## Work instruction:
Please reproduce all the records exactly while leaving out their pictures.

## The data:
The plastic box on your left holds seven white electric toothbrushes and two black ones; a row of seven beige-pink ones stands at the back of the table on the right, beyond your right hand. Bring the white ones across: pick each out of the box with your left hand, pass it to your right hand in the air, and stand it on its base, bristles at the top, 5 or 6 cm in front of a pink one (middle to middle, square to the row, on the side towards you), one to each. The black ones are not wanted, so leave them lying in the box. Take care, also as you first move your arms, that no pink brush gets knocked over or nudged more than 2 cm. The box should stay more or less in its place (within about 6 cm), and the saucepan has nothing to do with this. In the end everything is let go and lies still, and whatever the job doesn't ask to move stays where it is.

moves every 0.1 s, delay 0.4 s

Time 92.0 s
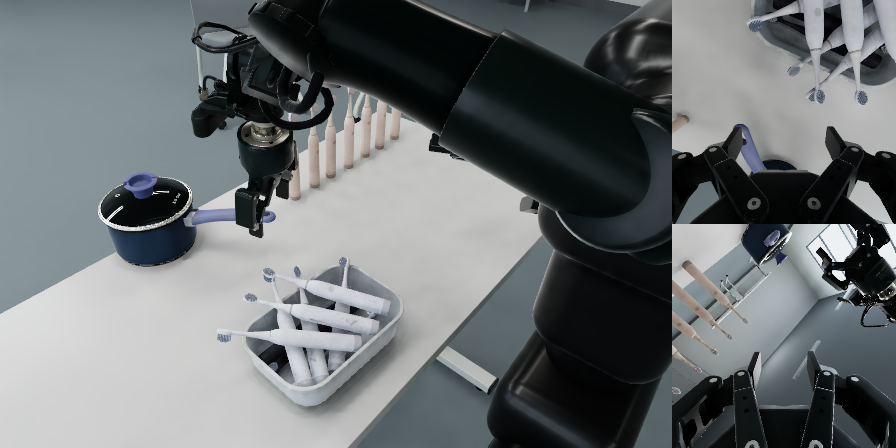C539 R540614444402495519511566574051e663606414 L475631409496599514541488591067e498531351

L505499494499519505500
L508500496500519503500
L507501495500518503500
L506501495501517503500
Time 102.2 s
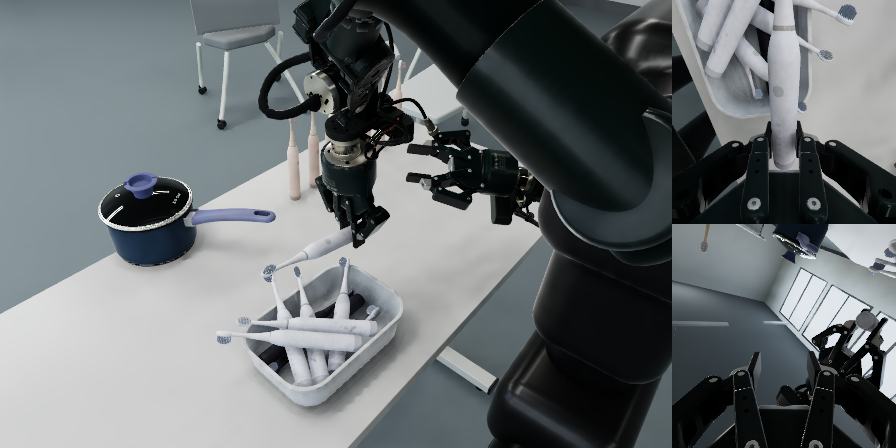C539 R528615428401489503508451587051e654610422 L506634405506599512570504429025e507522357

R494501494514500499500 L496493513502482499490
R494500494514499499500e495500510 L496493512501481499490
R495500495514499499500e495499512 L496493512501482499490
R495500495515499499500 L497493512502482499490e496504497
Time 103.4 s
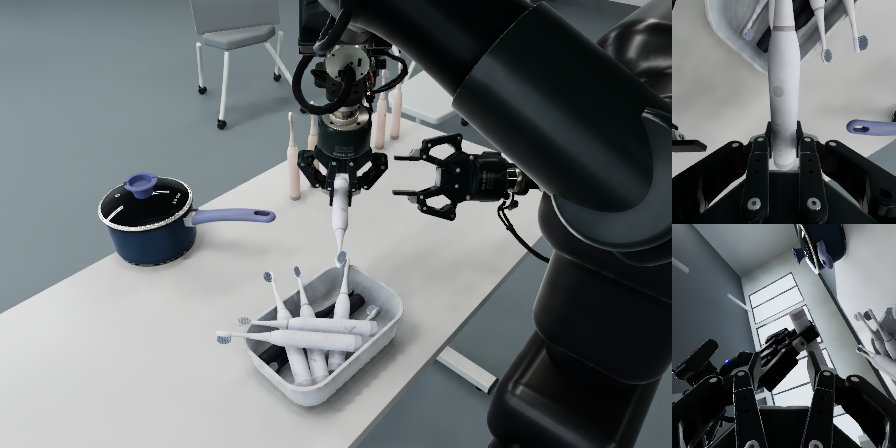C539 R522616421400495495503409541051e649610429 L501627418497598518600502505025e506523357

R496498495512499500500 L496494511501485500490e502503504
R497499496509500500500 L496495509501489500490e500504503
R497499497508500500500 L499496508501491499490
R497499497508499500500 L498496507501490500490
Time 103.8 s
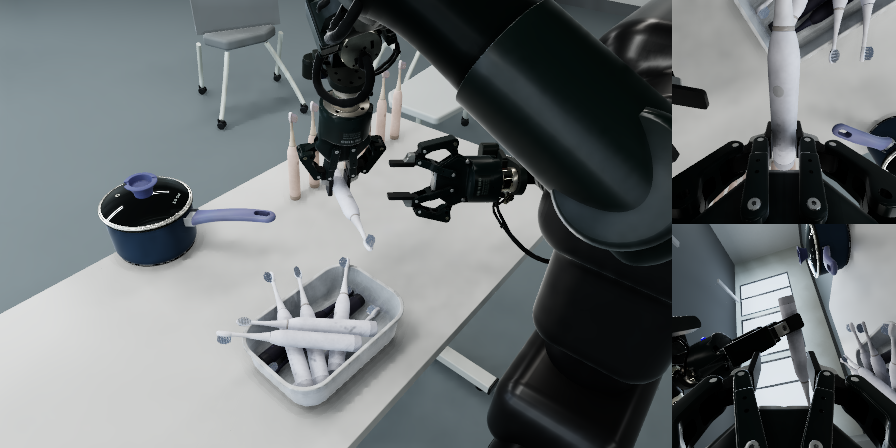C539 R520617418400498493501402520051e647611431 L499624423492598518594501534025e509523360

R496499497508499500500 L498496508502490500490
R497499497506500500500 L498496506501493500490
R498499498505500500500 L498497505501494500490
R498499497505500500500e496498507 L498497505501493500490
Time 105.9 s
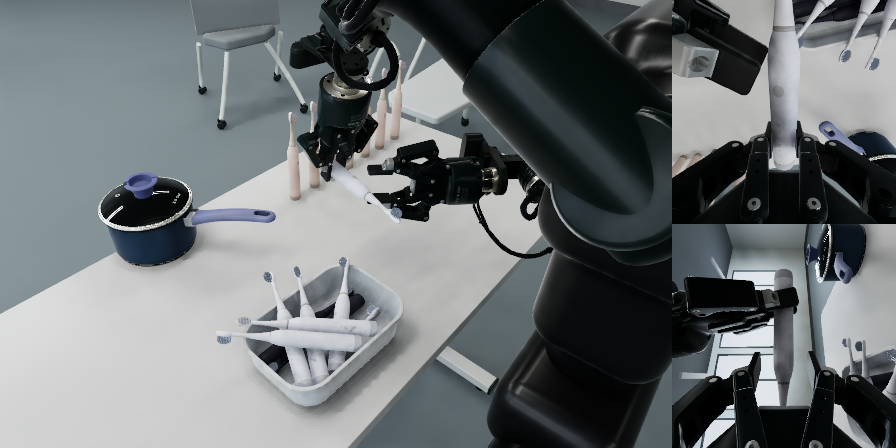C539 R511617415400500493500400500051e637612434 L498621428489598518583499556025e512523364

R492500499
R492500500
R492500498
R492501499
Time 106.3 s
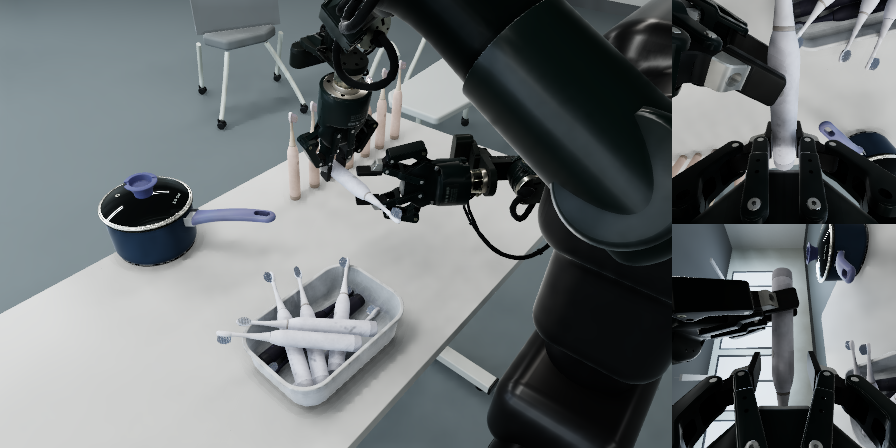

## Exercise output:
The plastic box on your left holds seven white electric toothbrushes and two black ones; a row of seven beige-pink ones stands at the back of the table on the right, beyond your right hand. Bring the white ones across: pick each out of the box with your left hand, pass it to your right hand in the air, and stand it on its base, bristles at the top, 5 or 6 cm in front of a pink one (middle to middle, square to the row, on the side towards you), one to each. The black ones are not wanted, so leave them lying in the box. Take care, also as you first move your arms, that no pink brush gets knocked over or nudged more than 2 cm. The box should stay more or less in its place (within about 6 cm), and the saucepan has nothing to do with this. In the end everything is let go and lies still, and whatever the job doesn't ask to move stays where it is.

moves every 0.1 s, delay 0.4 s

Time 92.0 s
C539 R540614444402495519511566574051e663606414 L475631409496599514541488591067e498531351

L505499494499519505500
L508500496500519503500
L507501495500518503500
L506501495501517503500
Time 102.2 s
C539 R528615428401489503508451587051e654610422 L506634405506599512570504429025e507522357

R494501494514500499500 L496493513502482499490
R494500494514499499500e495500510 L496493512501481499490
R495500495514499499500e495499512 L496493512501482499490
R495500495515499499500 L497493512502482499490e496504497
Time 103.4 s
C539 R522616421400495495503409541051e649610429 L501627418497598518600502505025e506523357

R496498495512499500500 L496494511501485500490e502503504
R497499496509500500500 L496495509501489500490e500504503
R497499497508500500500 L499496508501491499490
R497499497508499500500 L498496507501490500490
Time 103.8 s
C539 R520617418400498493501402520051e647611431 L499624423492598518594501534025e509523360

R496499497508499500500 L498496508502490500490
R497499497506500500500 L498496506501493500490
R498499498505500500500 L498497505501494500490
R498499497505500500500e496498507 L498497505501493500490
Time 105.9 s
C539 R511617415400500493500400500051e637612434 L498621428489598518583499556025e512523364

R492500499
R492500500
R492500498
R492501499
Time 106.3 s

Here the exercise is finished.